The above patents present implementations of a data compression algorithm described by Lempel and Ziv in "Compression of Individual Sequences Via Variable-Rate Coding," IEEE Transactions on Information Theory, IT-24-5, September 1977, pp. 530-537, and "A Universal Algorithm for Sequential Data Compression," IEEE Transactions on Information Theory, IT-23-3, May 1977, pp. 337-343. These two papers presented the original ideas and principles of compression algorithm. However, no implementation method was given.

Data compression algorithms are known as a discipline which design the shortest representation of the original data string. Reversible data compression implies that a given data string being compressed and then decompressed should be identical to the original data string, and not a single bit of information is allowed to be distorted or lost. This reversibility is identical to the concept of noiseless data compression in the context of information theory. Hence, noiseless data compression is quite different from speech compression and video compression where distortions are allowed. For typical applications of data compression for data being stored or transmitted, noiseless data compression is the only kind of compression which can be used.

The benefits of data compression are tremendous. The benefits of data compression technology to communications have been the increase in bandwidth available to the users and a savings of the cost of the communication device. For example, to transmit 9600 bps digital information over existing telephone lines requires conditioned lines and 9600 bps high-speed modems. If one applied advanced data compression technology with 4:1 compression ratio, one may use 2400 bps modems and unconditioned lines for such transmissions. In this example, the savings is not only the difference in modem cost between 9600 bps modems and 2400 bps modems, also the monthly charges for the conditioned lines. As a further example, a typical branch of a bank requires four leased lines for operation (one for the ATM machine, one for news broadcast, and two for data processing). If a multiplexer has a built-in compressor with 4 to 1 compression ratio, then only one line will be needed to communicate with the outside world, and a savings of monthly charges of three lines can be achieved.

As to back-up systems, data compression technology can greatly reduce the back-up time, increase the capacity and save the back-up device cost. For example, for the high-end 1/2" reel to reel tape back-up systems, typically four tapes are required to be mounted and dismounted from the tape drive system. It normally takes 30 minutes to back up one tape. Due to this sequential process, it becomes a very-time-consuming process to back up computer data.

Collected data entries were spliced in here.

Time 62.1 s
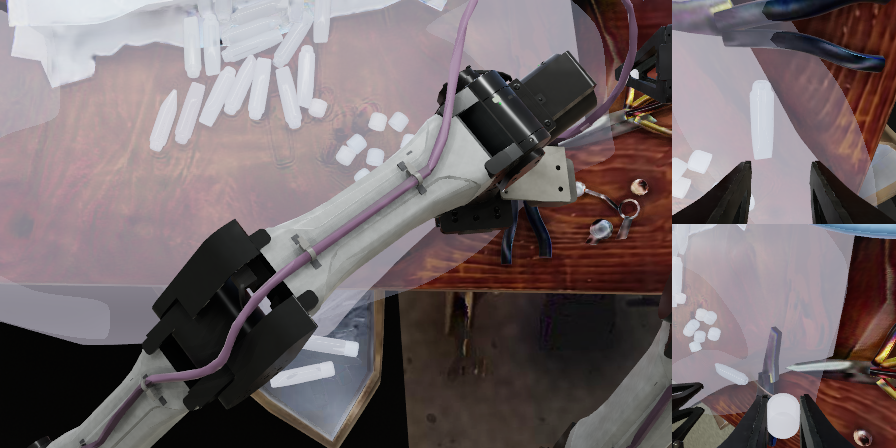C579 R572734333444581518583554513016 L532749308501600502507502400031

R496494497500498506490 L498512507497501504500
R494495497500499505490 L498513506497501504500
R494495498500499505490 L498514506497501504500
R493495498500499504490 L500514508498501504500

If a back-up system has a built-in compression capability and compression ratio of 4 to 1, then one may use one tape instead of four tapes for the back-up purpose, and the back-up process becomes an unattended process. The other major benefit of data compression technology for back-up is that the person performing the back-up can simply mount the tape and leave the system unattended. By the same token, data compression technology can increase the capacity of the disk drive, reduce the data access time, and save the disk cost. Again, the savings are especially significant for high-end disk drive systems where multiple heads and multiple platters are required. With the help of data compression technology, only single head and single platter can be used to achieve the same capacity requirement. Due to fewer parts, this approach also improves the reliability of the system. However, these benefits will be realized only if the data compression technology meets each of the following requirements:

1. Its encoding process should be string-oriented rather than character-oriented in order to achieve good compression ratios.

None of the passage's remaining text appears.